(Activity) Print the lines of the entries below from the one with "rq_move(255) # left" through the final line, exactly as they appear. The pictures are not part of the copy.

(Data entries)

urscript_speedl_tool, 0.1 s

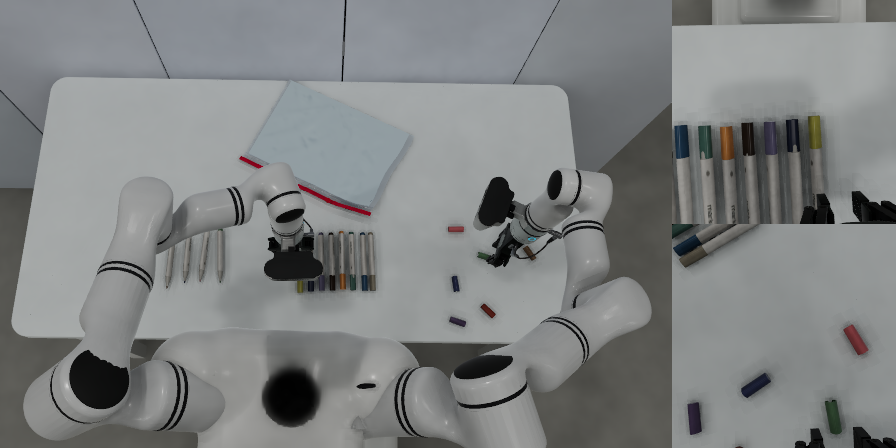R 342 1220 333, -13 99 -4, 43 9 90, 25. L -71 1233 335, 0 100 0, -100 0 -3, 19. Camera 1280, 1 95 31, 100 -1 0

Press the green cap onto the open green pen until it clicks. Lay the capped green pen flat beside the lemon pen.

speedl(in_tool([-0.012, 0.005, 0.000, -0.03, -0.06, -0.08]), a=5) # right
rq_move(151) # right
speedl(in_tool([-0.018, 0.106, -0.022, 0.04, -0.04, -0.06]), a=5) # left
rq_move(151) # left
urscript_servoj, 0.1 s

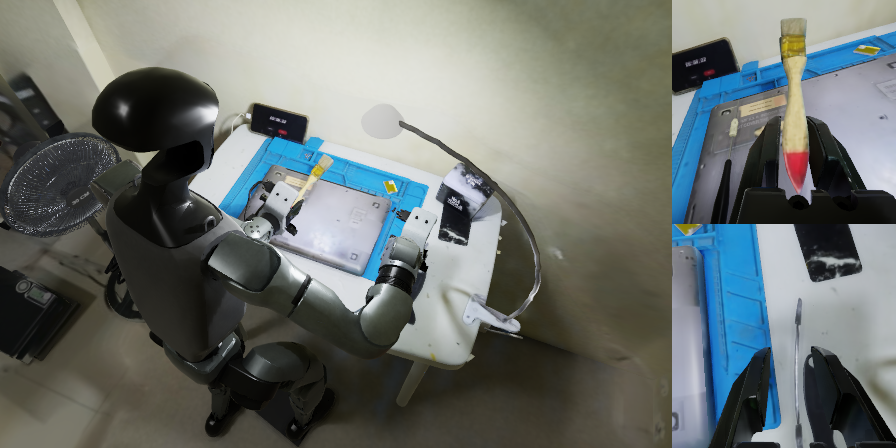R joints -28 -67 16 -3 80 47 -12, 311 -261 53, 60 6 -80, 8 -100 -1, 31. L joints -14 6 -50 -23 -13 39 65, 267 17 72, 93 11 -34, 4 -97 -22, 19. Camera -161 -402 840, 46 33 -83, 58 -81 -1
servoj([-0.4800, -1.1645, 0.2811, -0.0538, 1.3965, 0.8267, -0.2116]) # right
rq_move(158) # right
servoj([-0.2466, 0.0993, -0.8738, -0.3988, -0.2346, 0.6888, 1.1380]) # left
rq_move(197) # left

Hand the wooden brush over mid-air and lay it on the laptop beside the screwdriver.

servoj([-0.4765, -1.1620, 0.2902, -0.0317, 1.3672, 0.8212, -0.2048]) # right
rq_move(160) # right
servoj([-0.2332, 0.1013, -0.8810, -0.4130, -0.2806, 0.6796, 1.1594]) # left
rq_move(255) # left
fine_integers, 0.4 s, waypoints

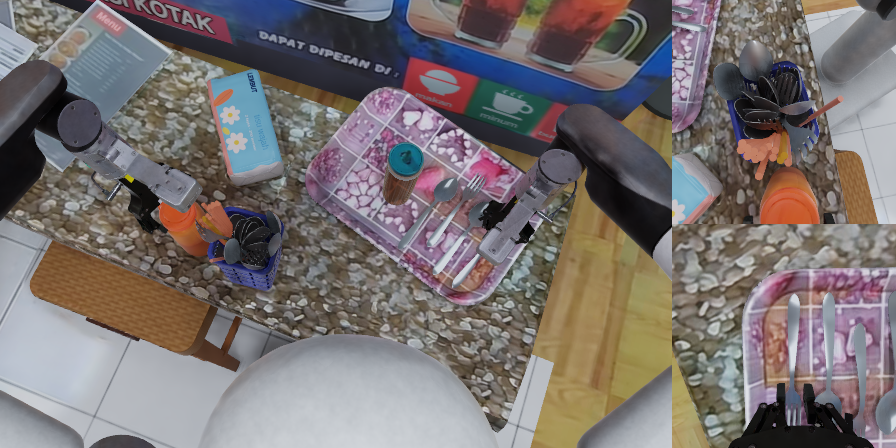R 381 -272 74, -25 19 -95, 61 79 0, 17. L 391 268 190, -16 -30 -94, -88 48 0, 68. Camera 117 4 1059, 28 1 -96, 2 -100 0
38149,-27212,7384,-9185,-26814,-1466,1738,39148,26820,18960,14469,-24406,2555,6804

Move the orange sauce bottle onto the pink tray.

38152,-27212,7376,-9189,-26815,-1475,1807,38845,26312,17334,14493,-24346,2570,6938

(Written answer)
rq_move(255) # left
fine_integers, 0.4 s, waypoints

R 381 -272 74, -25 19 -95, 61 79 0, 17. L 391 268 190, -16 -30 -94, -88 48 0, 68. Camera 117 4 1059, 28 1 -96, 2 -100 0
38149,-27212,7384,-9185,-26814,-1466,1738,39148,26820,18960,14469,-24406,2555,6804

Move the orange sauce bottle onto the pink tray.

38152,-27212,7376,-9189,-26815,-1475,1807,38845,26312,17334,14493,-24346,2570,6938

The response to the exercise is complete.